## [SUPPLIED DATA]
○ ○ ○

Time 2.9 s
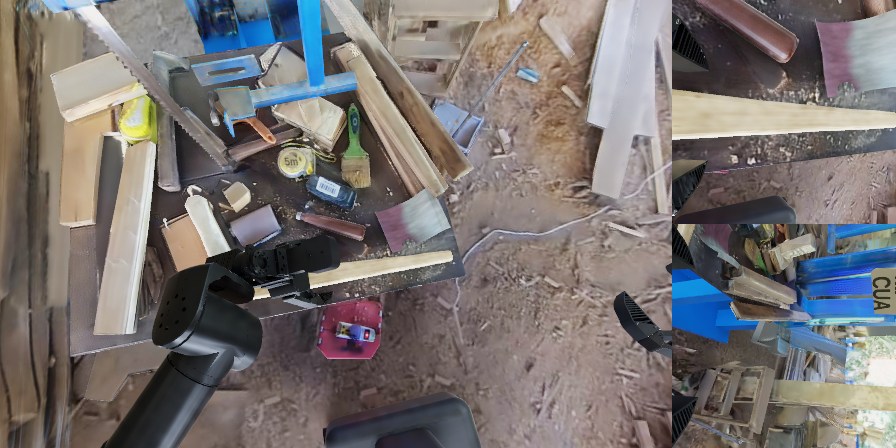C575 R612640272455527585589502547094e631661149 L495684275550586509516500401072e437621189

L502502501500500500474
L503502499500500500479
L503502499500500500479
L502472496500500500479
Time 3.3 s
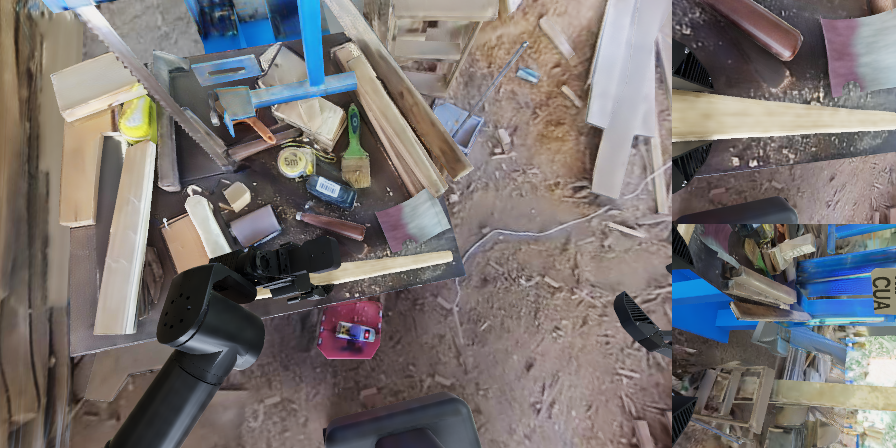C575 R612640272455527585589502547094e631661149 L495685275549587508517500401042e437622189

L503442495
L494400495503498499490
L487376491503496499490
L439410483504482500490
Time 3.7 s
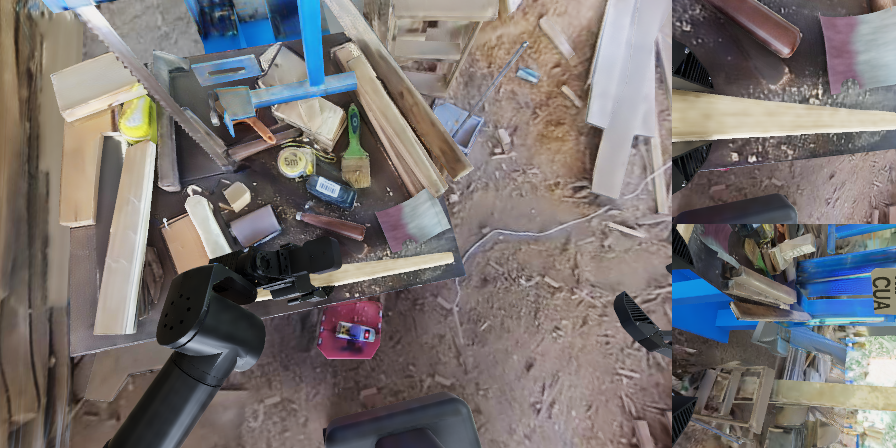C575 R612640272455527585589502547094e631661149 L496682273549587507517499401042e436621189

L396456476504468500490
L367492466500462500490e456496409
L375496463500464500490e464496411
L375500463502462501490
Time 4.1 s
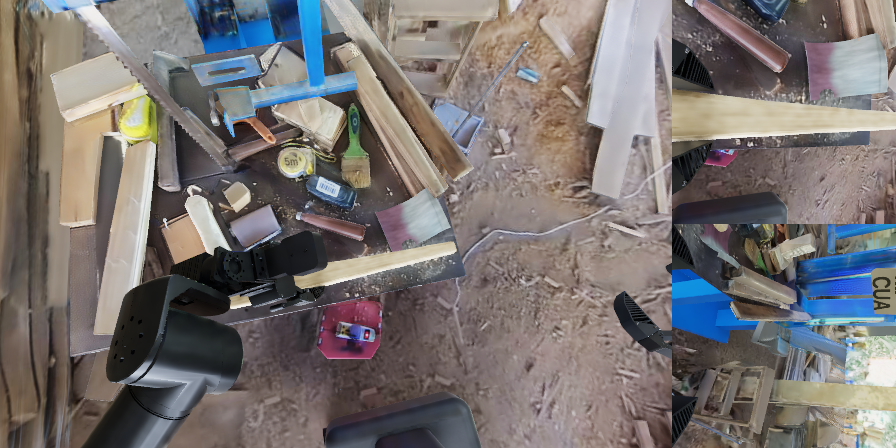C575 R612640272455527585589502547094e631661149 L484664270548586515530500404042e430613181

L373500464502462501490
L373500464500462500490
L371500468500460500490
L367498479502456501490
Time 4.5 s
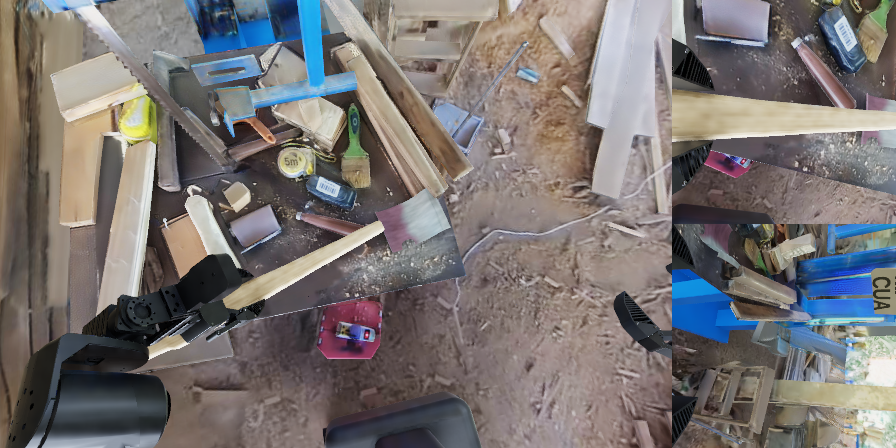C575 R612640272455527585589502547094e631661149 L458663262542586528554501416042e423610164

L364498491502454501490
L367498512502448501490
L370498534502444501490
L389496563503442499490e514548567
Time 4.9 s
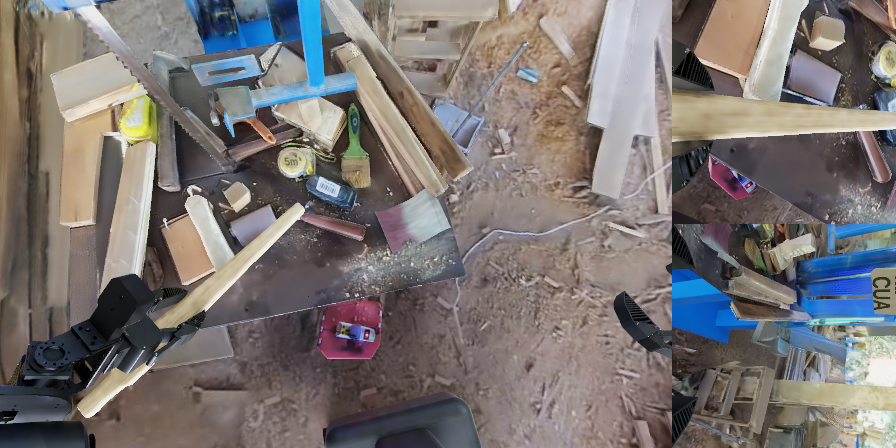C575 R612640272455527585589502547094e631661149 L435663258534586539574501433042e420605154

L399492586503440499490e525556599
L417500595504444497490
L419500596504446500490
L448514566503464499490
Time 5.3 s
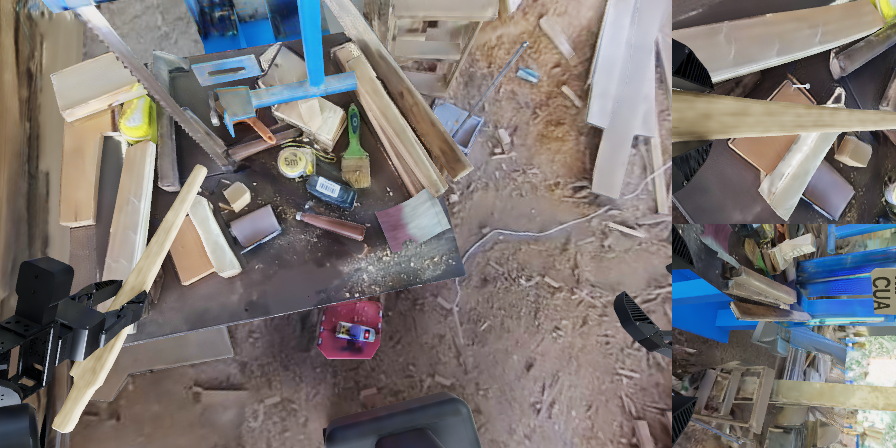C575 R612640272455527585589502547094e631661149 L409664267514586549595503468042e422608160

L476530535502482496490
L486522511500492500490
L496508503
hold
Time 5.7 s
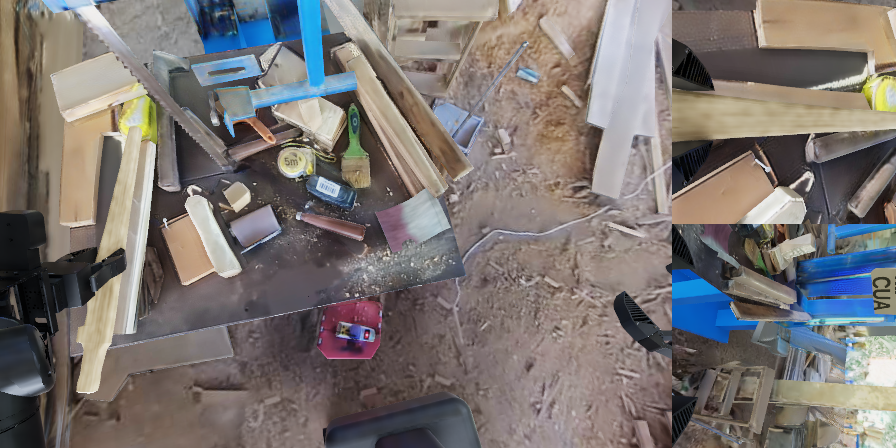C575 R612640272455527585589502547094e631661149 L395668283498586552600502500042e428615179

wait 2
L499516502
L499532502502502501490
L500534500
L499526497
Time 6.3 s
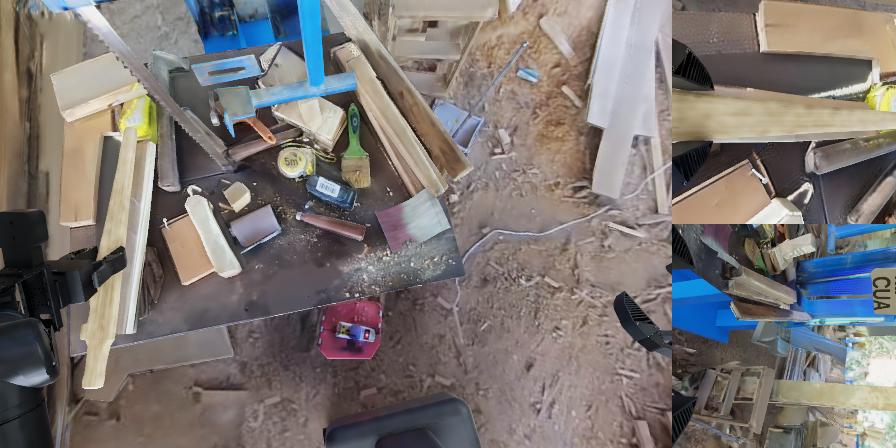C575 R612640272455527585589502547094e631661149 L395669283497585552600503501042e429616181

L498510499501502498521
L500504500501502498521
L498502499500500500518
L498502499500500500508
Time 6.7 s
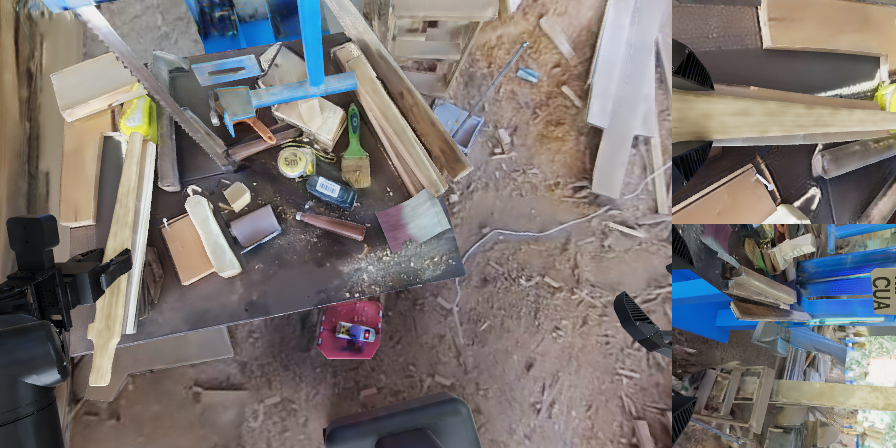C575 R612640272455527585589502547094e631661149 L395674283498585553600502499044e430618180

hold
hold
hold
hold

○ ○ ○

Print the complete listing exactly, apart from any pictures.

Time 2.9 s
C575 R612640272455527585589502547094e631661149 L495684275550586509516500401072e437621189

L502502501500500500474
L503502499500500500479
L503502499500500500479
L502472496500500500479
Time 3.3 s
C575 R612640272455527585589502547094e631661149 L495685275549587508517500401042e437622189

L503442495
L494400495503498499490
L487376491503496499490
L439410483504482500490
Time 3.7 s
C575 R612640272455527585589502547094e631661149 L496682273549587507517499401042e436621189

L396456476504468500490
L367492466500462500490e456496409
L375496463500464500490e464496411
L375500463502462501490
Time 4.1 s
C575 R612640272455527585589502547094e631661149 L484664270548586515530500404042e430613181

L373500464502462501490
L373500464500462500490
L371500468500460500490
L367498479502456501490
Time 4.5 s
C575 R612640272455527585589502547094e631661149 L458663262542586528554501416042e423610164

L364498491502454501490
L367498512502448501490
L370498534502444501490
L389496563503442499490e514548567
Time 4.9 s
C575 R612640272455527585589502547094e631661149 L435663258534586539574501433042e420605154

L399492586503440499490e525556599
L417500595504444497490
L419500596504446500490
L448514566503464499490
Time 5.3 s
C575 R612640272455527585589502547094e631661149 L409664267514586549595503468042e422608160

L476530535502482496490
L486522511500492500490
L496508503
hold
Time 5.7 s
C575 R612640272455527585589502547094e631661149 L395668283498586552600502500042e428615179

wait 2
L499516502
L499532502502502501490
L500534500
L499526497
Time 6.3 s
C575 R612640272455527585589502547094e631661149 L395669283497585552600503501042e429616181

L498510499501502498521
L500504500501502498521
L498502499500500500518
L498502499500500500508
Time 6.7 s
C575 R612640272455527585589502547094e631661149 L395674283498585553600502499044e430618180

hold
hold
hold
hold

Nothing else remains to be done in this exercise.